Outline for Engagement
Cover of the ERC Report depicting the solar-powered
co-evolution of life and Earth. The figurative Sun's
corona is the genome map of the most abundant
photosynthetic cell on Earth, while the pre-dawn urban
illumination of Europe offers a striking manifestation
of human influence on the planet.
We recognize that most if not all of the many environmental challenges facing us are complex, intimately interrelated, pressing and, as yet, poorly understood. Addressing these challenges will require deep scientific understanding of all the interactions that comprise our global environment, creativity in devising human behavioral and technological solutions, and a clear-eyed sense of the economic and political obstacles to adopting and implementing those solutions.

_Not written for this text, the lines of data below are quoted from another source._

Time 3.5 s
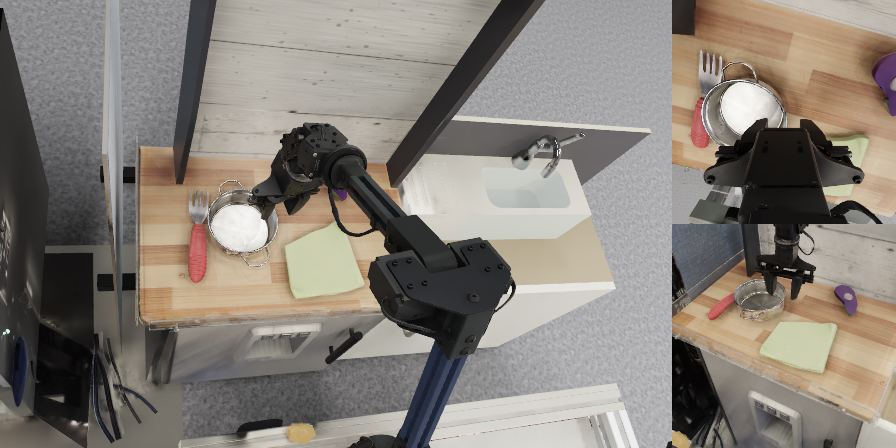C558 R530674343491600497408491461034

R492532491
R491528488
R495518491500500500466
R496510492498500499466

With its innately interdisciplinary problem-solving culture, MIT is uniquely well-positioned to contribute.
Thus GEI will adopt an inclusive approach welcoming the participation of all interested faculty, research staff and students. Through an extensive process of Institute-wide inquiry and engagement, the ERC has already begun organizing six areas of research momentum with which to launch GEI—Climate, Oceans, Water, Ecological Resilience, Contamination Mitigation and Sustainable Societies. These interrelated themes represent the convergence of MIT’s strengths and potential with many of our greatest environmental challenges.
Scientists, engineers, and social scientists from across MIT are currently engaged in four climate-related programs: the Center for Global Change Science, the Joint Program on the Science and Policy of Climate Change, the Climate Modeling Initiative and the Lorenz Center. Taken together, they constitute a comprehensive foundation for understanding the climate system, its responses to human activity, and the policies for mitigation and adaptation. An emerging priority within this theme is to reduce the uncertainties of predicting climate variability and change in response to both natural cycles and human activity.

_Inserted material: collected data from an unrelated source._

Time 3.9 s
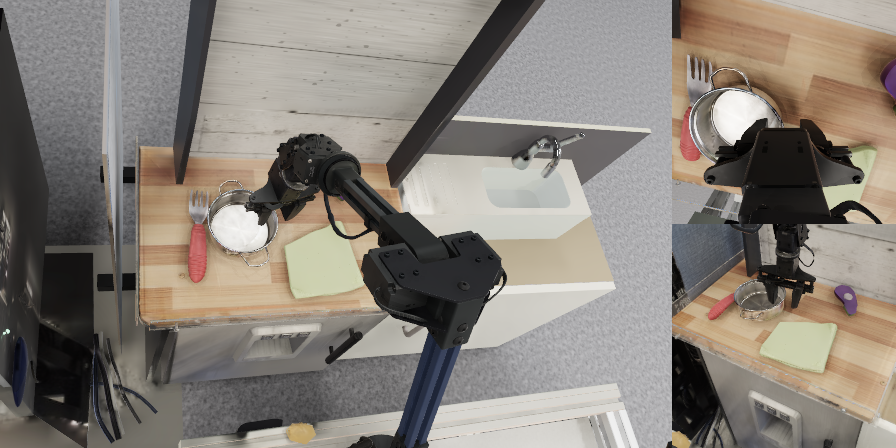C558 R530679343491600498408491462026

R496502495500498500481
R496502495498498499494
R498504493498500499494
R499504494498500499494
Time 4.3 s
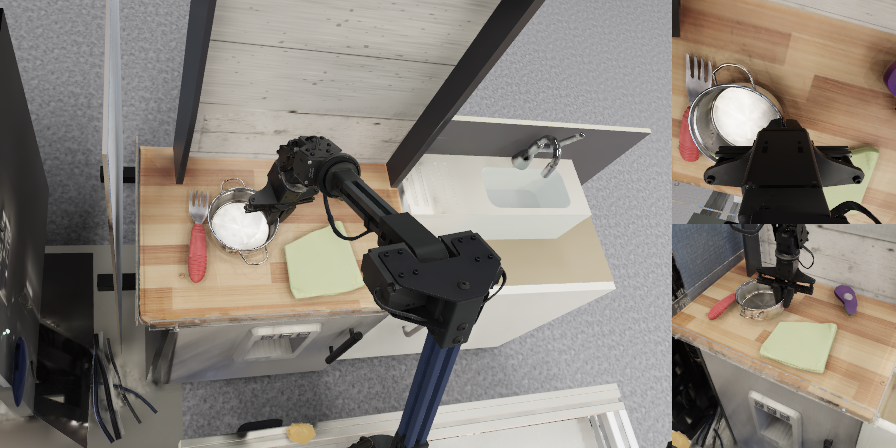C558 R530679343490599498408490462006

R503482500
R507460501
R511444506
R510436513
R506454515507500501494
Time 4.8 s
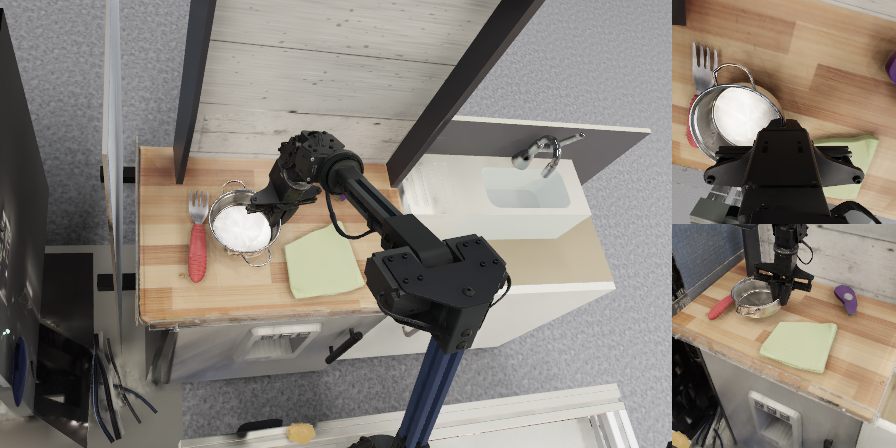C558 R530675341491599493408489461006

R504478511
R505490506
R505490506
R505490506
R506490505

In partnership with the Woods Hole Oceanographic Institute (WHOI), MIT has unparalleled capabilities in ocean observation and modeling, microbial oceanography, and the analysis of marine ecosystem dynamics. Researchers from MIT and WHOI are also investigating the impacts on coastal and marine ecosystems of urban development, fishery management, and other human activities. Priorities within this theme include understanding the role of oceans in climate and in global biogeochemical cycles, and detecting the impacts of global climate change, particularly sea-level rise and ocean acidification.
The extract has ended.